Travels impart changed world view
Sam Cook column: She had gone to Africa, to Zimbabwe in particular, to hunt. Not to hunt big game, but to hunt birds. She told me a little about the hunting, but not much. What she wanted to tell me about were the people she encountered. As she talked, she began to cry.By: Sam Cook, Duluth News Tribune
She had gone to Africa, to Zimbabwe in particular, to hunt. Not to hunt big game, but to hunt birds.
The woman does not fit the stereotype of the African safari hunter. She is a person of modest means who had saved for some time to make the trip. She does not flit around the globe, shooting something here, something there, to check off a list or to mount on a wall. But she is a hunter, and she wanted to hunt game birds in Africa.

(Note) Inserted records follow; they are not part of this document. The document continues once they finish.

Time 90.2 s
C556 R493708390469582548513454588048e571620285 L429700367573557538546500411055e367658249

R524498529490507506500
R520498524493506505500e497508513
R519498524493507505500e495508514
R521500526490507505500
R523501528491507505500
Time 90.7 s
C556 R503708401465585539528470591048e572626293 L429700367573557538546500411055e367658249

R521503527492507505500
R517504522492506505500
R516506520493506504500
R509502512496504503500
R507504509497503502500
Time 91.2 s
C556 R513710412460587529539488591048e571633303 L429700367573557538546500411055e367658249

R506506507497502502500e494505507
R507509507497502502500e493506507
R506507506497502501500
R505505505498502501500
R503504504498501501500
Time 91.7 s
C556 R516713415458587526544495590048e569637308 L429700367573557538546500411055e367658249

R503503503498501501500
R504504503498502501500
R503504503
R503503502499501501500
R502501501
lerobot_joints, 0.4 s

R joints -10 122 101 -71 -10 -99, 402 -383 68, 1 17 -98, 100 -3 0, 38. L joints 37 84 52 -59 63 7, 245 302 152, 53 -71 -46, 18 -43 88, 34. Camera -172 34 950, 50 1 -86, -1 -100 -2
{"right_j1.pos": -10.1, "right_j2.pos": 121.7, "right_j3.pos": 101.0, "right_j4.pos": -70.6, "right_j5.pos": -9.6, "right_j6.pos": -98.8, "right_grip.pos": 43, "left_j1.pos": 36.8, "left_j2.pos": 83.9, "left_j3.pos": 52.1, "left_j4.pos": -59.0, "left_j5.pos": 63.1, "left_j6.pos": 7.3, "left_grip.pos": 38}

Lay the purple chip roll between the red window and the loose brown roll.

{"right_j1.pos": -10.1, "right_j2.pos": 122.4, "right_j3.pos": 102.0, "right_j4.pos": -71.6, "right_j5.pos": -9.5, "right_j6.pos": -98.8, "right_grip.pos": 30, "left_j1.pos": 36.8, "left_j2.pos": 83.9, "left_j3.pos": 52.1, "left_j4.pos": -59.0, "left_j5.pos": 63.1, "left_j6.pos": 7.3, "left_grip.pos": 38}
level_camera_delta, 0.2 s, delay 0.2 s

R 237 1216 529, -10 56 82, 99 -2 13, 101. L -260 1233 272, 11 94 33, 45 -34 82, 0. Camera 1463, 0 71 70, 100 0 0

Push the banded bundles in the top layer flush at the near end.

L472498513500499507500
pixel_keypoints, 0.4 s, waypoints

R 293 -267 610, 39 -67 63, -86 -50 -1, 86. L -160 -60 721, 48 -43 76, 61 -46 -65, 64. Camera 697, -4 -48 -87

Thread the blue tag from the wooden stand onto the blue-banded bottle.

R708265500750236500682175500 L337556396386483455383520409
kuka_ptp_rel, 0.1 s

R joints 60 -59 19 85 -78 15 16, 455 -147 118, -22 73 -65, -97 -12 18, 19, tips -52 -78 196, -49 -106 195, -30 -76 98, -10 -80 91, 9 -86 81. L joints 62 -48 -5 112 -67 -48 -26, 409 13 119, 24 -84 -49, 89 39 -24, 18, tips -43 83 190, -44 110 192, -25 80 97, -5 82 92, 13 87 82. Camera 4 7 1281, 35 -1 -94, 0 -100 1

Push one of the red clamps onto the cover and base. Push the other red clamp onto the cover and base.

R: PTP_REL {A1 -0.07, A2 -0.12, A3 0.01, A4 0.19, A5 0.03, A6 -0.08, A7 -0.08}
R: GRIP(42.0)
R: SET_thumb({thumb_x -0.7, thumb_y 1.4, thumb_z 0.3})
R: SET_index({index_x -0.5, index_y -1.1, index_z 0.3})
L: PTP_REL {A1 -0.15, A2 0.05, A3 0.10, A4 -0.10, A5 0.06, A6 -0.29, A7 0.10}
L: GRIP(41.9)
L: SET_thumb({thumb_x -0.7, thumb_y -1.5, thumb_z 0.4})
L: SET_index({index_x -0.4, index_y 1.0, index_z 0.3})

She told me a little about the hunting, but not much. What she wanted to tell me about were the people she encountered. She told me about African women carrying clay pots balanced on their heads, walking to a dried-up river and digging in the mud for hours to get water for their families. She told me about the young boys, the beaters, who would walk through the fields on cold mornings to flush birds for the hunters. They were often cold, these boys, she said. They didn’t have enough clothing.
When her party left its camp after two weeks, the woman left all of her clothing and shoes to the local families except for what she was wearing. As her truck pulled out of camp the last morning, the children ran behind for a long way, she said.
As she told me this, she began to cry.
“Those kids — I wanted to bring every one of them home with me,” she said through her tears.
I know this woman a little bit, enough to know she was a compassionate person before she traveled to Africa. She came from humble origins. She
doesn’t take things for granted. But it was clear that the safari had touched her in ways she might not have expected.
“Have you ever wanted to go to Africa?” she asked.
I told her I did not have a strong desire to go there.
“You should go,” she said. “Put that on your list.”
Every now and then, someone tells you something that rises above a casual recommendation and seems to border on wisdom.
Many who have seen something of the world cannot come home unchanged. If you have been in a Guatemalan woman’s hovel-like home with its dirt floors, if you have worked in an African city where you did not leave home without a driven escort, if you have stood in a hot plaza in Africa watching people stand in line for vouchers to buy food — once you have experienced those things, it puts your life in sharper perspective.
You can better understand the famous Mark Twain quote, “Travel is fatal to prejudice, bigotry, and narrow-mindedness.”
You might come home feeling that you are better off than you realized, and that maybe you could do something to improve the world right where you live.
Some have come home, acquired specific skills, and returned to places in the world where those skills are desperately needed.
My friend’s point was simply to go in the first place. What happens next will take care of itself.